An Honest Shot
Patagonia in the ‘70s through the lens of photographer Gary Regester.
Photos and captions by Gary Regester
In 1974, Gary Regester, then a student at ArtCenter College of Design in Los Angeles, became a fly on the wall at Chouinard Equipment to complete a class assignment. Over the course of a week, he shot this and that and became friends with the earliest employees, returning in future years to capture their progress. Gary and his new friends also unwittingly helped Patagonia arrive at a more journalistic approach to commercial photography—although it took some blunders with “clothes worn falsely with smiling models”—to realize the collaboration had created more of what we needed. It was an approach our founder, Yvon Chouinard, calls “an honest shot: Real people doing real things.”
As we celebrate our 50th year, we’ve been asking ourselves, what are we taking with us, and what are we leaving behind?
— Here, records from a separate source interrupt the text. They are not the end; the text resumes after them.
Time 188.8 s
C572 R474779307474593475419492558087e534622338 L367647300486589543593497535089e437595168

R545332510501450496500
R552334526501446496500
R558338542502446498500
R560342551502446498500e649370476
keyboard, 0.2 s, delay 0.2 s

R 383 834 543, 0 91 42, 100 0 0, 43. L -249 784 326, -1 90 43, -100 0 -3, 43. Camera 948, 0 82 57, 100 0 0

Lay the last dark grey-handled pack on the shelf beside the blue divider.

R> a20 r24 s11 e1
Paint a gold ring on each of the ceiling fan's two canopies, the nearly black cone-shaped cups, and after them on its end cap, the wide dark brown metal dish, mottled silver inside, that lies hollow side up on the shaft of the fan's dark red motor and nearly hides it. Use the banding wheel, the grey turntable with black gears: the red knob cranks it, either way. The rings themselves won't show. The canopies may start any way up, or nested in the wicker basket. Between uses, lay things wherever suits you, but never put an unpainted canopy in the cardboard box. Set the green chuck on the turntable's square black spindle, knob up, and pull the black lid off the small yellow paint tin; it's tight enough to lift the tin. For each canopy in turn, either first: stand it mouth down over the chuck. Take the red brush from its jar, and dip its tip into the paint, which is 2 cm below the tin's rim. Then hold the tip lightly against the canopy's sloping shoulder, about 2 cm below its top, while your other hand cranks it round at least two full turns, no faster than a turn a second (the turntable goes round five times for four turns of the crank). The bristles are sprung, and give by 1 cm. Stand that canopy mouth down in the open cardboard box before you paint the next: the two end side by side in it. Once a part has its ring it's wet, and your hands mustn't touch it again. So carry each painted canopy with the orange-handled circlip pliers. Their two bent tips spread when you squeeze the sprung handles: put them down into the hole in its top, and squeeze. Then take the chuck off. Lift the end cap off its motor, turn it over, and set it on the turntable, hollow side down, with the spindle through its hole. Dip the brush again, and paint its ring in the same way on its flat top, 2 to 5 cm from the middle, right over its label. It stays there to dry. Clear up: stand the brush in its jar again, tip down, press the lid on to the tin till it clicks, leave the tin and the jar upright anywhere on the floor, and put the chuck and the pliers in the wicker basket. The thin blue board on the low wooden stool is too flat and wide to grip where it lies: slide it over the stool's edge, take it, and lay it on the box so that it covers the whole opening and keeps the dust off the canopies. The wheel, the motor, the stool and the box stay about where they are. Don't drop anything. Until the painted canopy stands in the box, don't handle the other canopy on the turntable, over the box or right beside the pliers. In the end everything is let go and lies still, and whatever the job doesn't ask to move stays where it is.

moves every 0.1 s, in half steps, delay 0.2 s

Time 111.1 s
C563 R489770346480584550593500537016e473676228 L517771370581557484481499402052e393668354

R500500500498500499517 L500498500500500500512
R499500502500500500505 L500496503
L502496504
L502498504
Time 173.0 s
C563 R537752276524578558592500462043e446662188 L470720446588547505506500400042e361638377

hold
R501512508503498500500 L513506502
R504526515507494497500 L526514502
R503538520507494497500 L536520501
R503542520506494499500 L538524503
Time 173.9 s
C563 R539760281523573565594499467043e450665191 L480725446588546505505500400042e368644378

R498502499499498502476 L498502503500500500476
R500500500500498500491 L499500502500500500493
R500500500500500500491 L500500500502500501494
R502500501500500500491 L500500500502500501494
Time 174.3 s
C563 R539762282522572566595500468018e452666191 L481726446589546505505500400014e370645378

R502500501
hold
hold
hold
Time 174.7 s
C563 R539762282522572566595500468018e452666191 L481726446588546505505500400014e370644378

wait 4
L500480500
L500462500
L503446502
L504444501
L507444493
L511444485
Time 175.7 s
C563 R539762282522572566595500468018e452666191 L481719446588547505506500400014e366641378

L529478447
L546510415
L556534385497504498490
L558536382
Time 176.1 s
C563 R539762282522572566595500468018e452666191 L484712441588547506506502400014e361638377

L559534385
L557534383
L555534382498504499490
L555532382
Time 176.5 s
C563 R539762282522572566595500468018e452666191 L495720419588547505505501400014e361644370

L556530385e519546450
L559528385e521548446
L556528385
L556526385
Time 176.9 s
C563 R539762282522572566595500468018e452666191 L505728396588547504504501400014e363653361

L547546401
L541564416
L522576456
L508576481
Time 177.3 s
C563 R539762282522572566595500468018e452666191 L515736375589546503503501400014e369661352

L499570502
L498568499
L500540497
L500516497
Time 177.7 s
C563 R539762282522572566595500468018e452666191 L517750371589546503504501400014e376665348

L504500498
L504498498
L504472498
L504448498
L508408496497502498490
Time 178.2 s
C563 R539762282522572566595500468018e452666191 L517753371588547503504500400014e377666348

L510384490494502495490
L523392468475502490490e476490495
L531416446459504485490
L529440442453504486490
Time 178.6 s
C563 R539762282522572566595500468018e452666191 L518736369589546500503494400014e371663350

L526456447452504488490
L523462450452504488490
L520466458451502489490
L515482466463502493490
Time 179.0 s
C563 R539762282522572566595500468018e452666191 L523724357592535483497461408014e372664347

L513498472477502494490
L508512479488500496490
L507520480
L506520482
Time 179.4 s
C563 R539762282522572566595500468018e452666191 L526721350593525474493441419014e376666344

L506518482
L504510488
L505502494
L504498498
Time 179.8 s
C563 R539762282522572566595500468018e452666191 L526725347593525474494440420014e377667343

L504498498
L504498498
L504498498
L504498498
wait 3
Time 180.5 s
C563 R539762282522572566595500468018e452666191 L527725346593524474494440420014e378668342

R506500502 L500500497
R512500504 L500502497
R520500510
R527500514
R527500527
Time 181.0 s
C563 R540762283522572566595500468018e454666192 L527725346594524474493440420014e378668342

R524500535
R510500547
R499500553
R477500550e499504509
For the Patagonia photo team, the answer’s clear: We’re keeping our photography principles. The next 50 years aren’t a reframe, but rather a renewed commitment to cultivating an informal guild of visual artists from a wide range of backgrounds and experience—those with an eye for the authentic and what our first art director and photo editor, Jennifer Ridgeway, called a “right attitude of mind, the right spirit.” Future Gary Regesters, you might say. “We like photography that has magic,” Jennifer wrote. “This is hard to articulate, some images have a spirit beyond their composite parts.”